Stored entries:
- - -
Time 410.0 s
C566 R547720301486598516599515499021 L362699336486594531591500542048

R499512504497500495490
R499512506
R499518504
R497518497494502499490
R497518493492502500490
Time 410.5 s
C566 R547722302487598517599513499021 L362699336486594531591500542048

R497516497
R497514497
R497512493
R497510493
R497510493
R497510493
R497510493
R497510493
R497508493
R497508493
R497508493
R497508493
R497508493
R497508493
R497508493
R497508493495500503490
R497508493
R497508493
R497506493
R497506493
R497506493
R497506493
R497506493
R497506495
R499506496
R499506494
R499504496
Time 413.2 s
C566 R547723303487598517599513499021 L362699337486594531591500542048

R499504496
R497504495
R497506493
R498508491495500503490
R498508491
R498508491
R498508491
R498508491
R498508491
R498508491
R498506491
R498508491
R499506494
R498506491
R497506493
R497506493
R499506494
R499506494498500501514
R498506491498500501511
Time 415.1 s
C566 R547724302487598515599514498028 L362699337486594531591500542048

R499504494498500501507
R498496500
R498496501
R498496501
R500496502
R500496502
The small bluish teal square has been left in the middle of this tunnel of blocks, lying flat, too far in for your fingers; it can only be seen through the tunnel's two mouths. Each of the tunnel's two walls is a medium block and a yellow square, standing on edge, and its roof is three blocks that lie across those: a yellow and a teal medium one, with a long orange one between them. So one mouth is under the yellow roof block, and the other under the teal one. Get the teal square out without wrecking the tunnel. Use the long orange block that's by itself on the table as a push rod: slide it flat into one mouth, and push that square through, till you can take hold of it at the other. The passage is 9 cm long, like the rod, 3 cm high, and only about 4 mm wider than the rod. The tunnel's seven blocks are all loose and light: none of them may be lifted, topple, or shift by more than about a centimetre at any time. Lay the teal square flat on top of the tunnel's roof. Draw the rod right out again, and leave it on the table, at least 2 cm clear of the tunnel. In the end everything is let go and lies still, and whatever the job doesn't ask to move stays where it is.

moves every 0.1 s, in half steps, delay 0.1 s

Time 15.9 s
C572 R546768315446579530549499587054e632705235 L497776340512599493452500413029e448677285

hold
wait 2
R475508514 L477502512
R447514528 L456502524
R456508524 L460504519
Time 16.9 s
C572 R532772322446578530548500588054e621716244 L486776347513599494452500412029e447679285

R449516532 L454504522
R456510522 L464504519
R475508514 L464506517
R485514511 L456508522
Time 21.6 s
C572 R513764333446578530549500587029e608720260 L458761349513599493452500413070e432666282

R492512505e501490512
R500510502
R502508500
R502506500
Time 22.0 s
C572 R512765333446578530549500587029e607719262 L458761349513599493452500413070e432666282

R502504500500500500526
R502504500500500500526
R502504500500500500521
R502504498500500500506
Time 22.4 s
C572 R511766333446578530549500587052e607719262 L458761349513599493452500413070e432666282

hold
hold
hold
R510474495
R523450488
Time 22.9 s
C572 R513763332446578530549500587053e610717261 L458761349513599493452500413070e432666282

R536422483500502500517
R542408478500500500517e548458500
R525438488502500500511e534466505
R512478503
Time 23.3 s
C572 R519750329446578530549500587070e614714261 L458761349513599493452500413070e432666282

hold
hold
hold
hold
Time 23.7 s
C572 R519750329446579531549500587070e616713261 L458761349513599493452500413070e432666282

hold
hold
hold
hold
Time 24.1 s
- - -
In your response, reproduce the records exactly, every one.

Time 410.0 s
C566 R547720301486598516599515499021 L362699336486594531591500542048

R499512504497500495490
R499512506
R499518504
R497518497494502499490
R497518493492502500490
Time 410.5 s
C566 R547722302487598517599513499021 L362699336486594531591500542048

R497516497
R497514497
R497512493
R497510493
R497510493
R497510493
R497510493
R497510493
R497508493
R497508493
R497508493
R497508493
R497508493
R497508493
R497508493
R497508493495500503490
R497508493
R497508493
R497506493
R497506493
R497506493
R497506493
R497506493
R497506495
R499506496
R499506494
R499504496
Time 413.2 s
C566 R547723303487598517599513499021 L362699337486594531591500542048

R499504496
R497504495
R497506493
R498508491495500503490
R498508491
R498508491
R498508491
R498508491
R498508491
R498508491
R498506491
R498508491
R499506494
R498506491
R497506493
R497506493
R499506494
R499506494498500501514
R498506491498500501511
Time 415.1 s
C566 R547724302487598515599514498028 L362699337486594531591500542048

R499504494498500501507
R498496500
R498496501
R498496501
R500496502
R500496502
The small bluish teal square has been left in the middle of this tunnel of blocks, lying flat, too far in for your fingers; it can only be seen through the tunnel's two mouths. Each of the tunnel's two walls is a medium block and a yellow square, standing on edge, and its roof is three blocks that lie across those: a yellow and a teal medium one, with a long orange one between them. So one mouth is under the yellow roof block, and the other under the teal one. Get the teal square out without wrecking the tunnel. Use the long orange block that's by itself on the table as a push rod: slide it flat into one mouth, and push that square through, till you can take hold of it at the other. The passage is 9 cm long, like the rod, 3 cm high, and only about 4 mm wider than the rod. The tunnel's seven blocks are all loose and light: none of them may be lifted, topple, or shift by more than about a centimetre at any time. Lay the teal square flat on top of the tunnel's roof. Draw the rod right out again, and leave it on the table, at least 2 cm clear of the tunnel. In the end everything is let go and lies still, and whatever the job doesn't ask to move stays where it is.

moves every 0.1 s, in half steps, delay 0.1 s

Time 15.9 s
C572 R546768315446579530549499587054e632705235 L497776340512599493452500413029e448677285

hold
wait 2
R475508514 L477502512
R447514528 L456502524
R456508524 L460504519
Time 16.9 s
C572 R532772322446578530548500588054e621716244 L486776347513599494452500412029e447679285

R449516532 L454504522
R456510522 L464504519
R475508514 L464506517
R485514511 L456508522
Time 21.6 s
C572 R513764333446578530549500587029e608720260 L458761349513599493452500413070e432666282

R492512505e501490512
R500510502
R502508500
R502506500
Time 22.0 s
C572 R512765333446578530549500587029e607719262 L458761349513599493452500413070e432666282

R502504500500500500526
R502504500500500500526
R502504500500500500521
R502504498500500500506
Time 22.4 s
C572 R511766333446578530549500587052e607719262 L458761349513599493452500413070e432666282

hold
hold
hold
R510474495
R523450488
Time 22.9 s
C572 R513763332446578530549500587053e610717261 L458761349513599493452500413070e432666282

R536422483500502500517
R542408478500500500517e548458500
R525438488502500500511e534466505
R512478503
Time 23.3 s
C572 R519750329446578530549500587070e614714261 L458761349513599493452500413070e432666282

hold
hold
hold
hold
Time 23.7 s
C572 R519750329446579531549500587070e616713261 L458761349513599493452500413070e432666282

hold
hold
hold
hold
Time 24.1 s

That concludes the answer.